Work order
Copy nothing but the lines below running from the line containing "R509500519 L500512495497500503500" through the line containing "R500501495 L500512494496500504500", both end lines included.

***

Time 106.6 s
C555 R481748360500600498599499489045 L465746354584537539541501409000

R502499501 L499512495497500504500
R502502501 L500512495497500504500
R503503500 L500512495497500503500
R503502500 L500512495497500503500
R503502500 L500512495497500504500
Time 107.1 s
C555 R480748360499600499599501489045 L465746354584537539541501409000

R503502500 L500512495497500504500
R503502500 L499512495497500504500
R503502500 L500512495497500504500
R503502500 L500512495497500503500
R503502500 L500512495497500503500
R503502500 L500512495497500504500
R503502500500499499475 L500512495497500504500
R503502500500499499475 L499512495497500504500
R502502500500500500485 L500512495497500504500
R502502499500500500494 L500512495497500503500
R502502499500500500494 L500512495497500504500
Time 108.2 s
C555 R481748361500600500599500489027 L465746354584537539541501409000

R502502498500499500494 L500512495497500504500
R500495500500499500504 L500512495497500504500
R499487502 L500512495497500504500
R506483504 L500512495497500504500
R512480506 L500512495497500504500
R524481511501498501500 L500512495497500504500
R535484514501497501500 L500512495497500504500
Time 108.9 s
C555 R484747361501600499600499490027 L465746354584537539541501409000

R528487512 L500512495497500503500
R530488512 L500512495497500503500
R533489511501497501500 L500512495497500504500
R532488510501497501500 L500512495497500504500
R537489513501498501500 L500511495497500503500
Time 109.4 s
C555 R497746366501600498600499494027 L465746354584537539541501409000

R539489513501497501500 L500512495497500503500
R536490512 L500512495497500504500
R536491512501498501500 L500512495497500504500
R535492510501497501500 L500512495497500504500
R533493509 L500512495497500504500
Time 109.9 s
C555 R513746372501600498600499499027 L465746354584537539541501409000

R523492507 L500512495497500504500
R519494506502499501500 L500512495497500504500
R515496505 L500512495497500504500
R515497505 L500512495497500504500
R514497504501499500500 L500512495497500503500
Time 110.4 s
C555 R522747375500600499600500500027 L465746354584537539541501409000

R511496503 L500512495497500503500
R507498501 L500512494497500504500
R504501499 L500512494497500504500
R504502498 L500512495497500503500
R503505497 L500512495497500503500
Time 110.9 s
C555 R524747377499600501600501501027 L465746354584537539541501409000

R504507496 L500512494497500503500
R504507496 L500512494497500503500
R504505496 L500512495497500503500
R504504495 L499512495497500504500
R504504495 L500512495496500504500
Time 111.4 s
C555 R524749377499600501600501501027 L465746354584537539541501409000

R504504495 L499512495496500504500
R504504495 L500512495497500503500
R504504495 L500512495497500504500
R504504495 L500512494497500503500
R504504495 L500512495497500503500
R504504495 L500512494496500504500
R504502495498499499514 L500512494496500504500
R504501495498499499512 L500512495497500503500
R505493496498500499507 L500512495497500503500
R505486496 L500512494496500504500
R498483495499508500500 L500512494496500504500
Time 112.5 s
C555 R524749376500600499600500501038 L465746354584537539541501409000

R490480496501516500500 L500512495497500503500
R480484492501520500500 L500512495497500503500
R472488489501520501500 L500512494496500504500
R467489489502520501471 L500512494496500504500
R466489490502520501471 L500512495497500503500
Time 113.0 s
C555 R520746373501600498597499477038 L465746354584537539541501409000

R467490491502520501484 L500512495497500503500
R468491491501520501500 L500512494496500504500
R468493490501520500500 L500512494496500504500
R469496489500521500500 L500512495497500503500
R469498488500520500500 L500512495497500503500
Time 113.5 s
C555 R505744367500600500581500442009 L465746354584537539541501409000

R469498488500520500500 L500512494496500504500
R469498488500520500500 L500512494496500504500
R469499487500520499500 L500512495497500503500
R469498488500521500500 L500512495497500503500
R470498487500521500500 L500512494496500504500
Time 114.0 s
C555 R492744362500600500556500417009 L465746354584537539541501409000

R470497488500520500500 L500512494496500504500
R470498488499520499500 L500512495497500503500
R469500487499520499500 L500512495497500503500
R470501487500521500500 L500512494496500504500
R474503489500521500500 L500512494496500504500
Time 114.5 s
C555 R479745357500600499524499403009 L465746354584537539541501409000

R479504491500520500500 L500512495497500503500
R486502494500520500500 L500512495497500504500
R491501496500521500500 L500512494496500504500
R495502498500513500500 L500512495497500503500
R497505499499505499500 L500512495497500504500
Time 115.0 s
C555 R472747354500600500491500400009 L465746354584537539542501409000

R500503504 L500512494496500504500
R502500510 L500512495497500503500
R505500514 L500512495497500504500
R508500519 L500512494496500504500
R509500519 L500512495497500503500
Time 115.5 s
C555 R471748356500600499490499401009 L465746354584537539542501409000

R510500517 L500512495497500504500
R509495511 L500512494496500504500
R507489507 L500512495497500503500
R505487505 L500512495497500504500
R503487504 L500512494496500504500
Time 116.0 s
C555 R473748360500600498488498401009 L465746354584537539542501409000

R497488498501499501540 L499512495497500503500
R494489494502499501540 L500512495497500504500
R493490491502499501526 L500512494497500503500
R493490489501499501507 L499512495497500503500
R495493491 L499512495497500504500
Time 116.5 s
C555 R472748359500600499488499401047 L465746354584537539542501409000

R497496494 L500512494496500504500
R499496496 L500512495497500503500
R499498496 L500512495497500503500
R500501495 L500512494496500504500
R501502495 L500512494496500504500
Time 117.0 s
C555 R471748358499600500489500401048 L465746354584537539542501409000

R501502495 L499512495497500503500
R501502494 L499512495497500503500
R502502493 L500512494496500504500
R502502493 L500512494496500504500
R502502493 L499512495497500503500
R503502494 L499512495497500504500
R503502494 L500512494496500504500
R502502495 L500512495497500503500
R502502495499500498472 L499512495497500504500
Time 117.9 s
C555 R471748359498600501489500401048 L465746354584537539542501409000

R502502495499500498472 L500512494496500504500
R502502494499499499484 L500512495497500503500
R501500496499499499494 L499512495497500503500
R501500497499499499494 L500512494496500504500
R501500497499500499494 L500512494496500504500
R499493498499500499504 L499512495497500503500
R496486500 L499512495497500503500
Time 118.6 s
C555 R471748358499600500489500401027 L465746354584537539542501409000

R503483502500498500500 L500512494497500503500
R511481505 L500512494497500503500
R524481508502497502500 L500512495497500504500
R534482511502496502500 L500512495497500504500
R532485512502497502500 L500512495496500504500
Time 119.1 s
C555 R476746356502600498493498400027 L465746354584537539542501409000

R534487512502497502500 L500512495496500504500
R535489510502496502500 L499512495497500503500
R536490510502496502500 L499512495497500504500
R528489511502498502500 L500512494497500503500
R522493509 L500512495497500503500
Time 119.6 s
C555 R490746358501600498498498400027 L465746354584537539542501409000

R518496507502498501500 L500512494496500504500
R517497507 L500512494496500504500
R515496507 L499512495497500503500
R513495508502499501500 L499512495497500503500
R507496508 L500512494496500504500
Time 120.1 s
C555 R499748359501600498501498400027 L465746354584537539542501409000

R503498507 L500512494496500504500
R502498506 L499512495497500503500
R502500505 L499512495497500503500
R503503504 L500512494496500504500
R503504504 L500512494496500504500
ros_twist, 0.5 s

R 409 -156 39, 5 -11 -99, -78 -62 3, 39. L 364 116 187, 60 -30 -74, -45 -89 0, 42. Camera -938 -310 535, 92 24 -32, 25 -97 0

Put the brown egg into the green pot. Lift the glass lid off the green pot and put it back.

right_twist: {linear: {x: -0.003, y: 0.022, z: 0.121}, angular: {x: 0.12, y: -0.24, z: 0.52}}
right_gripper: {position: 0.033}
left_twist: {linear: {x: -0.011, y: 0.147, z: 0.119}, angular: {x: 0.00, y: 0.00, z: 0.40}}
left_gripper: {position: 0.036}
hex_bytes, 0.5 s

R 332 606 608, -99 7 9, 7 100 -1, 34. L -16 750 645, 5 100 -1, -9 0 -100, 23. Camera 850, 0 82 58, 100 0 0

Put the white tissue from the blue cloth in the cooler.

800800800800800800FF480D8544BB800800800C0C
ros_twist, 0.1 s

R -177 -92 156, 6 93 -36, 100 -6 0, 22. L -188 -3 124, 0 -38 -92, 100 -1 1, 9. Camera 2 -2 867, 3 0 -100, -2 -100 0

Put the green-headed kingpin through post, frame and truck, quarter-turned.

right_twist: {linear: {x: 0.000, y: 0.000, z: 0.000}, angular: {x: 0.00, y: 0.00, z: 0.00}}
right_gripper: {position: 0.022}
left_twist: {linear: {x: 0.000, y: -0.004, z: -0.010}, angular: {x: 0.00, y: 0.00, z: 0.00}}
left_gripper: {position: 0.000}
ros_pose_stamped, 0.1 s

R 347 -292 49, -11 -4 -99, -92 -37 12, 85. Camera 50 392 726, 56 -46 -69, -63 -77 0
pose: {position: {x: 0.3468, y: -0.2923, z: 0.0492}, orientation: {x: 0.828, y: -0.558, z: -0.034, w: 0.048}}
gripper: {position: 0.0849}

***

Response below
R509500519 L500512495497500503500
Time 115.5 s
C555 R471748356500600499490499401009 L465746354584537539542501409000

R510500517 L500512495497500504500
R509495511 L500512494496500504500
R507489507 L500512495497500503500
R505487505 L500512495497500504500
R503487504 L500512494496500504500
Time 116.0 s
C555 R473748360500600498488498401009 L465746354584537539542501409000

R497488498501499501540 L499512495497500503500
R494489494502499501540 L500512495497500504500
R493490491502499501526 L500512494497500503500
R493490489501499501507 L499512495497500503500
R495493491 L499512495497500504500
Time 116.5 s
C555 R472748359500600499488499401047 L465746354584537539542501409000

R497496494 L500512494496500504500
R499496496 L500512495497500503500
R499498496 L500512495497500503500
R500501495 L500512494496500504500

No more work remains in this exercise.